Regression
The next big step for us in terms of
helping Coleman was to go Gluten Free. Gluten Free/Casein Free to be
exact, which meant removing all gluten and all milk products. It is
reported that a great number of kids with autism improve significantly by going
GF/CF. And please don’t throw that lame study at me that spread
like wildfire across every major newspaper and media outlet last
September: “…gluten free diet doesn’t improve autism symptoms…”
Please.
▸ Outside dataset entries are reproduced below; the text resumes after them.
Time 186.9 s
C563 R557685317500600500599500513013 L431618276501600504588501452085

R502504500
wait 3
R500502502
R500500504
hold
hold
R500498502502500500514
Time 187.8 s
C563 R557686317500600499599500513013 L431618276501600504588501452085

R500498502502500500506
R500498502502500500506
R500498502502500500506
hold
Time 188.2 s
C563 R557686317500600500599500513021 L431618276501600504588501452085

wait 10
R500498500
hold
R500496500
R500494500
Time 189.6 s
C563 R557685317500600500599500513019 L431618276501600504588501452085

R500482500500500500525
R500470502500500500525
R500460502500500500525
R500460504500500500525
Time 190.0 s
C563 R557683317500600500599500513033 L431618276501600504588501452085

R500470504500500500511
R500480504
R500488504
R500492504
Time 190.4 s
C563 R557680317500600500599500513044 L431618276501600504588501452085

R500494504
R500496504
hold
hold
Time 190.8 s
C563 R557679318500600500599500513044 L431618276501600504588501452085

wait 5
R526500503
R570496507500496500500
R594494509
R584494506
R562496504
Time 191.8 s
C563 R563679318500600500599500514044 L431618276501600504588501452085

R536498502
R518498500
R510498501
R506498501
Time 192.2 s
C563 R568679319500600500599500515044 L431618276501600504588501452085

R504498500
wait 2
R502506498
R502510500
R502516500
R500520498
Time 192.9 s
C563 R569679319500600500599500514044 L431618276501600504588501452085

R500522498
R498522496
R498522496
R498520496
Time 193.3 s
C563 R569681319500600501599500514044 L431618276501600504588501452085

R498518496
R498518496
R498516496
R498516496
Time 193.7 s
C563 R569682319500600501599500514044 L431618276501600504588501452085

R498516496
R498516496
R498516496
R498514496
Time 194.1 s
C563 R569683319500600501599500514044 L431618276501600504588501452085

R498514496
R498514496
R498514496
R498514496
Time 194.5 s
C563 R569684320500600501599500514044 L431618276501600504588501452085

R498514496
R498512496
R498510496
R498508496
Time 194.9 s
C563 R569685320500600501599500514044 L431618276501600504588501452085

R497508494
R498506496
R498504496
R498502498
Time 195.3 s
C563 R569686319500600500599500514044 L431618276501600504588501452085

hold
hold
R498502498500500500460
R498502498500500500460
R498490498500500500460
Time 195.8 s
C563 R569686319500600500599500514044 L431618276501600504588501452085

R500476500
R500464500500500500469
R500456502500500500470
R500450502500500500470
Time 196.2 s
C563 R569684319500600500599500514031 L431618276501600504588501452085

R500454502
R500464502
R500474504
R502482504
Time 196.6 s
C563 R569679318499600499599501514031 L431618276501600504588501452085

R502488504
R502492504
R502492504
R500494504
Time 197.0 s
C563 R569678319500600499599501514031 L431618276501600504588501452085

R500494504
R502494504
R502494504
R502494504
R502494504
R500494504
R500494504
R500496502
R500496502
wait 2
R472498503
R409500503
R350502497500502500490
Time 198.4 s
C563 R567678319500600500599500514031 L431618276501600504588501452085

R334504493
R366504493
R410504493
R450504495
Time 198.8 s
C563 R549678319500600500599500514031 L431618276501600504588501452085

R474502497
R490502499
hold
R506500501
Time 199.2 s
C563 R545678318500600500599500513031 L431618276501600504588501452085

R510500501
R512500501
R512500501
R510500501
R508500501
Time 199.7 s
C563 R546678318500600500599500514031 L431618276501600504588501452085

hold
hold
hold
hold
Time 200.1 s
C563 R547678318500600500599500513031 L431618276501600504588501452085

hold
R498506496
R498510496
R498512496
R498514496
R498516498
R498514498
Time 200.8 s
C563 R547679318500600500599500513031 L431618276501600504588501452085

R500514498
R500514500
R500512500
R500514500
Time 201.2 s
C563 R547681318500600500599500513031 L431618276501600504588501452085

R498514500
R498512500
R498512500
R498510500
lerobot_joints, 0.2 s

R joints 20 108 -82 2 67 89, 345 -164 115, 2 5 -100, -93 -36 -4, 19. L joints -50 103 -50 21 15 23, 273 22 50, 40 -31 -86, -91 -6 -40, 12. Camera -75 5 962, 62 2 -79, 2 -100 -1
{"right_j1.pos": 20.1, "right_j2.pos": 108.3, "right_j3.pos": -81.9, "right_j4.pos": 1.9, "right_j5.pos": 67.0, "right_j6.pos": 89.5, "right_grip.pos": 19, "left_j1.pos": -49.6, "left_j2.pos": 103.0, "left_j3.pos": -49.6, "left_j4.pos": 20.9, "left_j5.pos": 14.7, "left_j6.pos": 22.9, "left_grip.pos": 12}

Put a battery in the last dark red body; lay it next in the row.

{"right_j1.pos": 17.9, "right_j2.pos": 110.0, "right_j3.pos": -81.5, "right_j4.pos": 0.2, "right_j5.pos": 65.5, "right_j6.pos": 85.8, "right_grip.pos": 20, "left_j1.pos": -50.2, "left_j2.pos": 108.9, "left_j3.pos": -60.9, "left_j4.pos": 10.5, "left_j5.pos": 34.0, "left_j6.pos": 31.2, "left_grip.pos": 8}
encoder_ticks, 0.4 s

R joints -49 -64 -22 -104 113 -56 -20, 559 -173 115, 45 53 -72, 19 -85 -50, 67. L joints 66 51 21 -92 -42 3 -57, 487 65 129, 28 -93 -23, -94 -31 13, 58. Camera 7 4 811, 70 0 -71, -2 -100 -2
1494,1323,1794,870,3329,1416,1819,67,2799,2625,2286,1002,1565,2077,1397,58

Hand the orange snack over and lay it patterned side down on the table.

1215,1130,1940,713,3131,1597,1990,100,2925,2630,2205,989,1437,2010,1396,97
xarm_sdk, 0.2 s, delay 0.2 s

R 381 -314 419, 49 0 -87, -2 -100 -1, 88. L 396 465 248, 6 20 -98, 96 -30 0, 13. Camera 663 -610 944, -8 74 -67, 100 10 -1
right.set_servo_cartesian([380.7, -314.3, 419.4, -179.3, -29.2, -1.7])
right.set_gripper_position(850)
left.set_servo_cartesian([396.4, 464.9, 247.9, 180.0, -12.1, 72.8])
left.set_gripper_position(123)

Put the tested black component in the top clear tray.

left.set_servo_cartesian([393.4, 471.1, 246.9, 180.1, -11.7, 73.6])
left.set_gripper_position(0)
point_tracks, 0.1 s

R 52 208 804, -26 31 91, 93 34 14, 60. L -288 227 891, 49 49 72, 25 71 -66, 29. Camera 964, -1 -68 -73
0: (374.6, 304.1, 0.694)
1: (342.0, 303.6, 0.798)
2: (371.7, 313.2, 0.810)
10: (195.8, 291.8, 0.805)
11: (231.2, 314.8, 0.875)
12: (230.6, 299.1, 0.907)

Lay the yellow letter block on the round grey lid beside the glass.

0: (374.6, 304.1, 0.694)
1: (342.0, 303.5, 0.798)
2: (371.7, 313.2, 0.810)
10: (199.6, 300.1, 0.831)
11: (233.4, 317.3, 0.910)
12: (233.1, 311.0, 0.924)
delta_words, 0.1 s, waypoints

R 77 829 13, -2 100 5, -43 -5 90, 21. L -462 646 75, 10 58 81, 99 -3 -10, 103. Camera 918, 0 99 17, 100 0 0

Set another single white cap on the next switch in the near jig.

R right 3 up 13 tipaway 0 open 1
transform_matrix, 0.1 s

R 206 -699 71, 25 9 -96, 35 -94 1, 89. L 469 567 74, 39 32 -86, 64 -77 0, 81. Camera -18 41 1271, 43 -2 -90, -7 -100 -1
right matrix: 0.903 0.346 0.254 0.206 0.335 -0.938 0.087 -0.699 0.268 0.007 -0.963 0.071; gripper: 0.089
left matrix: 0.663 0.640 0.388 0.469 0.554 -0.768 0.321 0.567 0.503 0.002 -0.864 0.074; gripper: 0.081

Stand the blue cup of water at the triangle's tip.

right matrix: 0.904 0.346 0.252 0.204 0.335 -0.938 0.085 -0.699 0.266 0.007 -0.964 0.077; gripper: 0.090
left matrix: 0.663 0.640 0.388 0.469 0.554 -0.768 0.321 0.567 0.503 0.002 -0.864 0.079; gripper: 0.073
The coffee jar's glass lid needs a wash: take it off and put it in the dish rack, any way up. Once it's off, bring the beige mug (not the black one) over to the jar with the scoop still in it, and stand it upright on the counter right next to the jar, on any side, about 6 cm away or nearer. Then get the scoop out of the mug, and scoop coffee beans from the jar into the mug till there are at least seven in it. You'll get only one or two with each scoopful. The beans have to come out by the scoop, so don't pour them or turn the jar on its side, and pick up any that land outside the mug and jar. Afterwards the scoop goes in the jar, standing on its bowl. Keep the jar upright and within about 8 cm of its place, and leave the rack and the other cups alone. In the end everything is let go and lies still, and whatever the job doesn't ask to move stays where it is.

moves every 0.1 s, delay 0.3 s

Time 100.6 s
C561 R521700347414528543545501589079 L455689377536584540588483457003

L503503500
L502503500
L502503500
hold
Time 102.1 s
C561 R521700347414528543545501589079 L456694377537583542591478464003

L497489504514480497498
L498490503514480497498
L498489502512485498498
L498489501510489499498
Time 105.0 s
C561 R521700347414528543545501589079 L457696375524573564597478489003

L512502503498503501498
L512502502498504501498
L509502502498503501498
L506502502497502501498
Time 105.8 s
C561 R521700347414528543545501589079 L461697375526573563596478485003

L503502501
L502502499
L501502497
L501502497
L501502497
They had 14 kids in their ‘study’. 14 kids.
How is that scientifically significant? I could do a larger
study just by using kids I know. And they removed any child from the
study that had GI issues. Wait, what? That is precisely the
issue. And the test lasted a whopping 4 weeks. It takes 3 months to
1 year for Gluten to clear from the body so 4 weeks? Really?
That study single-handedly undermined innumerable kids with autism across
the country. Many parents will now opt to not even try, and that’s super
discouraging since most biomed doctors put the percentage of kids that improve
after giving up gluten at around 60%. I’m not saying GF works for all
kids. It doesn’t. But if you have a child with autism, you sure as
hell have to give it a go. 60% is hard to ignore.
That said, I wasn’t looking forward to
making the change. Dietary changes are formidable on neuro-typical kids,
let alone kids with autism. I remember the dread I felt when Emma was
going GF. The ‘This Is Going To Be Hell’ mindset.
Surprisingly, for Emma, it wasn’t. It took a little trial and error to
weed out the lousy products and find acceptable replacements, but after only a
couple of weeks, we had the shopping list down. And Emma herself could
feel the difference in just a few days so for her, that was enough to rid
herself of gluten forever. But with Coleman, I knew it was a different
ballgame entirely. With him, that ‘This is Going to Be Hell’
mindset was spot on.
Given Coleman’s history with the
feeding tube and all the work it took to get him to eat orally, I was nervous
about making changes and purposely went slowly. Coleman is self-limiting
in terms of foods, and foods even that we used to have, we no longer
have. He refuses to eat them or gags when you try to offer them.
It’s a frustrating reality, and is very common among kids with autism.
Coleman currently has four primary meals: Waffles, Chicken Parm (with
grilled chicken), Chicken Broccoli and Ziti (in alfredo sauce), and Mac n’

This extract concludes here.